Jorge Hank Rhon brags about drinking tequila mixed with bear bile and steeped with the penises of tigers, lions and dogs. He has weathered allegations of ties to drug trafficking, money laundering and murder-for-hire.
But none of that seemed to matter to his supporters as the self-proclaimed billionaire dog-track owner and Tijuana mayor wrapped up his campaign for governor of Mexico's Baja California state this week.
Most polls give a slight advantage to his main opponent, Jose Guadalupe Osuna, 51, of President Felipe Calderon's National Action Party, whose gubernatorial victory 18 years ago in Baja was the beginning of the end for the Institutional Revolutionary Party's 71-year hold on the presidency.

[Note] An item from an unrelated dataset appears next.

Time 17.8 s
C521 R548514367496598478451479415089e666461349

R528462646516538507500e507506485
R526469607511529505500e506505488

But Hank Rhon -- who keeps a private zoo with 20,000 animals, five times more than the famous San Diego Zoo across the border -- loves a good fight, and has overcome much bigger obstacles.
The son of a PRI party boss, he overcame a double-digit deficit in the opinion polls to become Tijuana's mayor three years ago, despite claiming during the campaign that "women" were his favorite animals.

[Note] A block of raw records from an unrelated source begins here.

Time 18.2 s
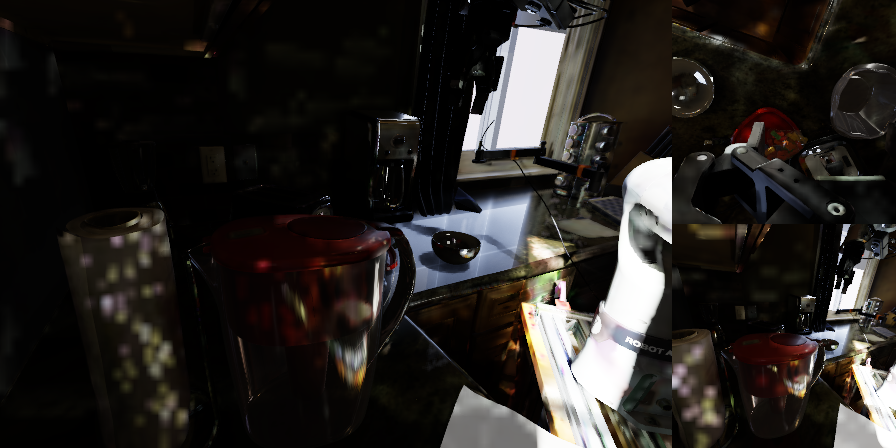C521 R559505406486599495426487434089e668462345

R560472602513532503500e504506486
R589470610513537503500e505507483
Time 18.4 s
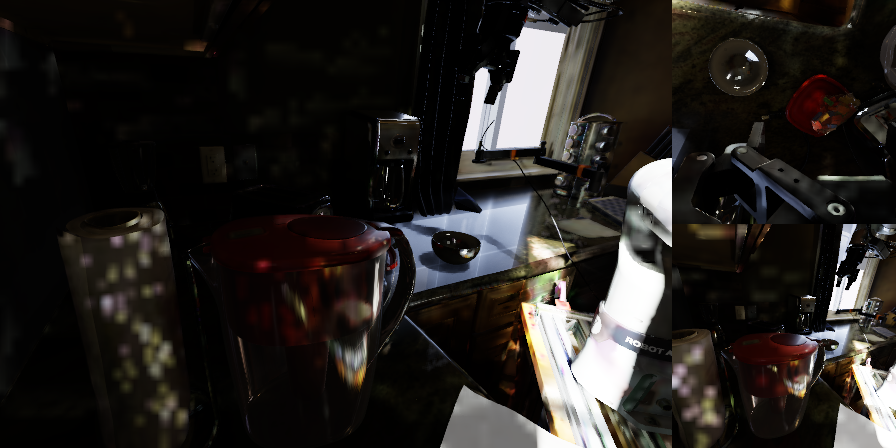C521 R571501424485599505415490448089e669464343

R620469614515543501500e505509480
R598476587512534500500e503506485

He brushes aside accusations of corruption, saying his opponents just want to "promote chaos, distrust, fear and uncertainty, so that we won't vote."
When Mexico's Reforma newspaper reported on Tuesday that Tijuana police officers were secretly taped tipping off the Arellano Felix drug gang about federal investigations, Hank Rhon said he stood behind his men and claimed the report was planted to help his opponent.
The federal Attorney General's office confirmed that the tapes were part of a 2004 preliminary investigation into ties between police and drug traffickers, but investigators have been unable to positively identify the voices.
Earlier US suggestions of links between Hank Rhon and drug traffickers didn't stick either -- while a 1999 report by the US National Drug Intelligence Center singled him out as an associate of drug smugglers, then-US Attorney General Janet Reno called the report incomplete and said its conclusions were "never adopted as official view."
Hank Rhon built a faithful following in this gritty border city as mayor with roundups of petty thieves, programs to keep kids in school and huge street parties to celebrate Mothers' Day and Children's Day.
But his "open door" Tuesdays really got people's attention. Each week, he became a sort of political Santa Claus, meeting privately with anyone who lined up, and often giving them cash or even homes. It's hard to find a Tijuana resident who doesn't know someone who has received something -- a wheelchair, a job -- from Hank Rhon.
Maria Elena Romero, a 47-year-old maid who struggles to support herself and two children on US$200 a month, remembers how Hank Rhon gave her US$46 two years ago to help pay her rent.
"If he wins, I'm going to ask him for a monthly stipend," she said as her two teenagers fought through a crowd for free campaign T-shirts, baseball caps and bottled water emblazoned with Hank Rhon's photo being handed out on Tuesday from trucks at the closing campaign rally.
The election is set to be held tomorrow.